Pedro Wallenstein - Sempre houve uma tensão latente na “indústria”, como é natural, de Capital vs. Trabalho, de explorador vs. explorado, roçando quase para o caricato.

Durante mais de duzentos anos o edifício foi construído sobre a transação de um objecto material (o livro, a partitura, o disco ou o DVD) contendo a obra artística ou literária, mas muita outra coisa mudou com a digitalização dos bens culturais. Imaginem que era possível digitalizar batatas, roupas ou automóveis, partilhá-los na rede, rematerializa-los calmamente em nossas casas e multiplicá-los? O que aconteceria às cadeias de valor, aos circuitos de distribuição, à relações laborais: não teria tudo de ser reequacionado? Seria possível manter os modelos de negócio na mesma?

Quanto à necessidade de remunerar o trabalho, seja ele manual ou intelectual, não esteve sempre presente?

Ainda relacionado com o ponto anterior: o streaming, por outro lado, permite ampliar a democratização da música. Todos podem ter a sua oportunidade ... ou não vê as coisas dessa forma?

Pedro Wallenstein - Com o devido respeito, esse argumento faz lembrar os argumentos das rádios há umas dezenas de anos quando, para não pagarem direitos, argumentavam que estavam a fazer promoção e que deviam ser os artistas e as editoras a pagar-lhes a eles. A resposta foi: “Ok, então façam rádio sem música…”

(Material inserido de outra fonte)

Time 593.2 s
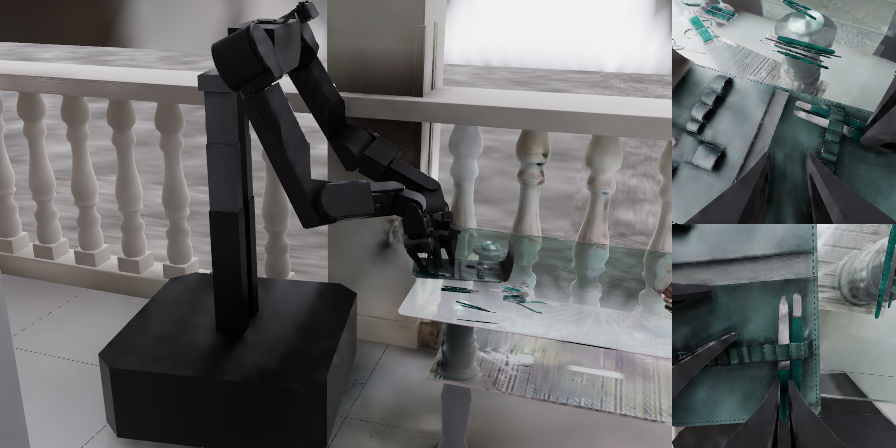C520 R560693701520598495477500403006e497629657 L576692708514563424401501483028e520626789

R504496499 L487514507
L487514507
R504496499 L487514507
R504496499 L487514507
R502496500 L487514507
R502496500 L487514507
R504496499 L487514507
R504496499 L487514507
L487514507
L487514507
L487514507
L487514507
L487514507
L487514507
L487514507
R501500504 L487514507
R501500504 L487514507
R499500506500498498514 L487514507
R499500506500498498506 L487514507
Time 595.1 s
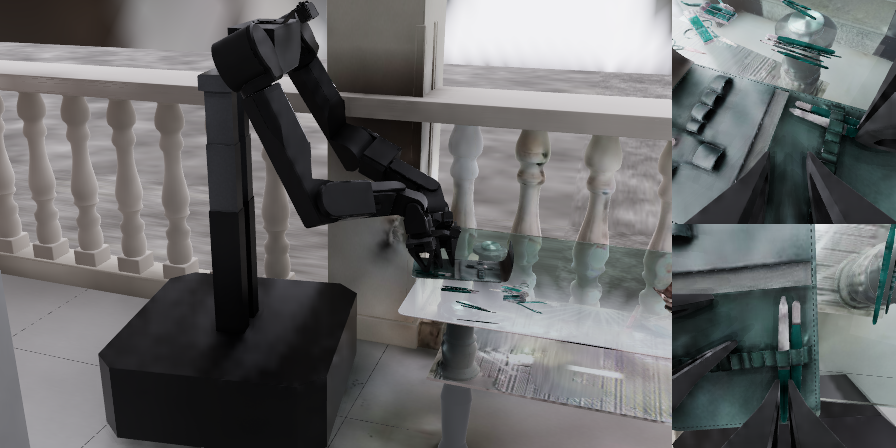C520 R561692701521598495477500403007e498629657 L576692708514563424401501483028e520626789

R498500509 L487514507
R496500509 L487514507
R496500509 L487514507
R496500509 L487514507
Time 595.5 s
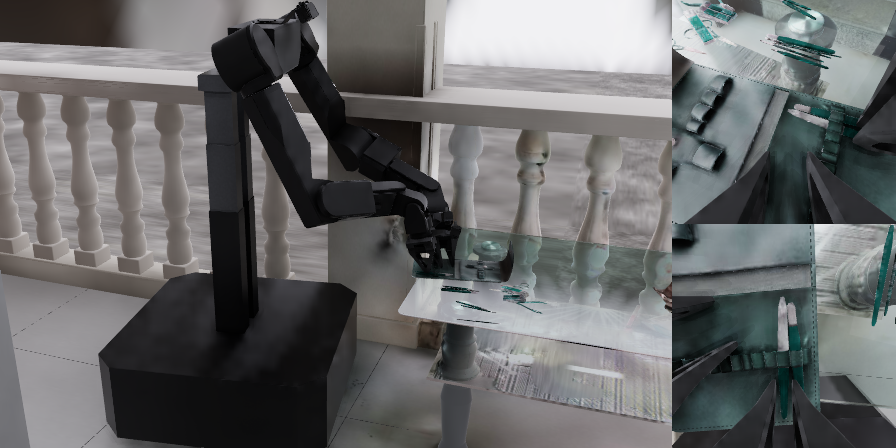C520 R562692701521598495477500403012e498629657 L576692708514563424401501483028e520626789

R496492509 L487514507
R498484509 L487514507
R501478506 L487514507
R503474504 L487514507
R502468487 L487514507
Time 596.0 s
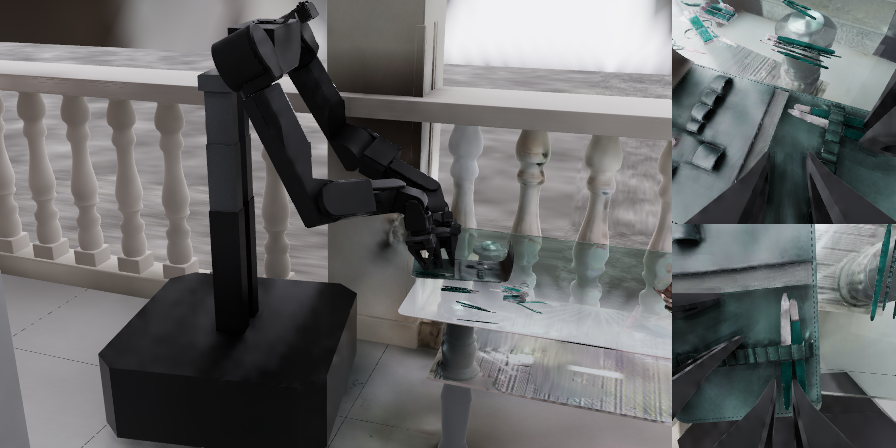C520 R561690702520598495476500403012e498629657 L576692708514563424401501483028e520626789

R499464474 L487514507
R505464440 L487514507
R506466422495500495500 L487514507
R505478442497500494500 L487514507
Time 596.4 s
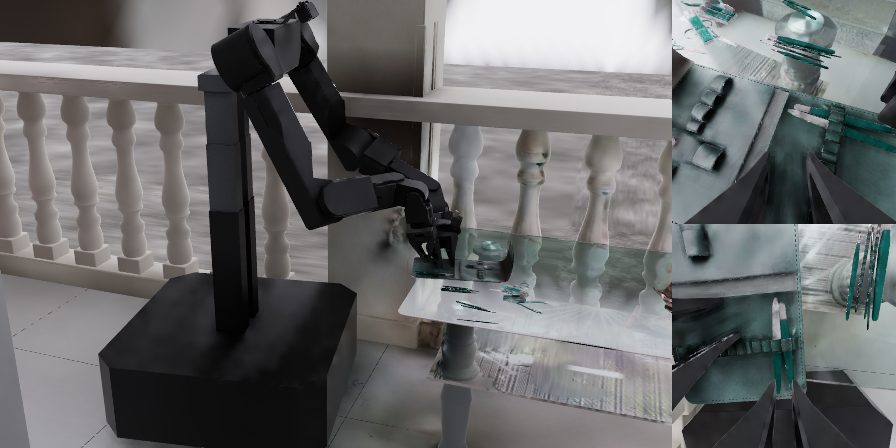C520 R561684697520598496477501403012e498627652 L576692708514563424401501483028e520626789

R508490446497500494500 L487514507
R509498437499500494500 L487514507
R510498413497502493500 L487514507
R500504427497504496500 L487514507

Se este negócio não gerasse mais valias, já teria desaparecido. O problema está em se encontrar uma forma de pagamento legítima, justa, equilibrada, para o trabalho de conceção e de execução artística. A música é um trabalho que deve ser pago. É por isso que é tão importante apoiar uma internet justa para os artistas.

Os movimentos de contestação aos actuais modelos de remuneração estão a ganhar mais força? O facto de nomes como David Byrne se juntarem a estas reivindicações tem impacto?

Pedro Wallenstein - Tentaram descredibilizar as intervenções de artistas da geração do David Byrne – ou os Pink Floyd, ou os Portished, ou tantos outros – por serem “cotas” e “has-been’s” que perderam a popularidade ou o sucesso. Nós pensamos, no entanto, que todos eles têm a mesma razão que a Taylor Swift, por exemplo.

O que de mais importante e relevante está a crescer, através de várias coligações, é o movimento internacional de colaboração entre federações sindicais internacionais FIM (dos músicos) e FIA (dos atores) para uma aproximação sobretudo entre a Europa e os Estados Unidos, mas também a América do Sul. O GRULAC (um grupo de países da América Latina e Caraíbas que funciona como lobby para diversos assuntos, entre os quais a propriedade intelectual) tem estado muito atento a este assunto.

Em Portugal, que medidas concretas a GDA advoga para poder melhorar a remuneração dos músicos?

Pedro Wallenstein - O que é necessário é que os artistas sejam pagos sempre que a sua prestação artística seja efetivamente usada nas plataformas. É necessário que essa remuneração seja inalienável e equitativa e que se baseie no valor económico de cada “stream” individualmente considerado.

Em teoria, a cobrança desta remuneração pode ser feita a nível nacional e, para isso, é necessário que as plataformas prestem contas dos acessos que são feitos a cada música. A transparência, neste capítulo, deve ser obrigatória.

Se as plataformas continuarem a não disponibilizar os seus relatórios, os estados vão ter de atuar, nomeadamente o Estado português: deve ser introduzida na lei a previsão de um direito irrenunciável de receber uma remuneração equitativa por cada utilização da obra.

O Estado português, pode ter, pelo exemplo, uma contribuição positiva na resolução da questão ao nível da União Europeia e das Nações Unidas, através da WIPO, a sua agência para a propriedade intelectual.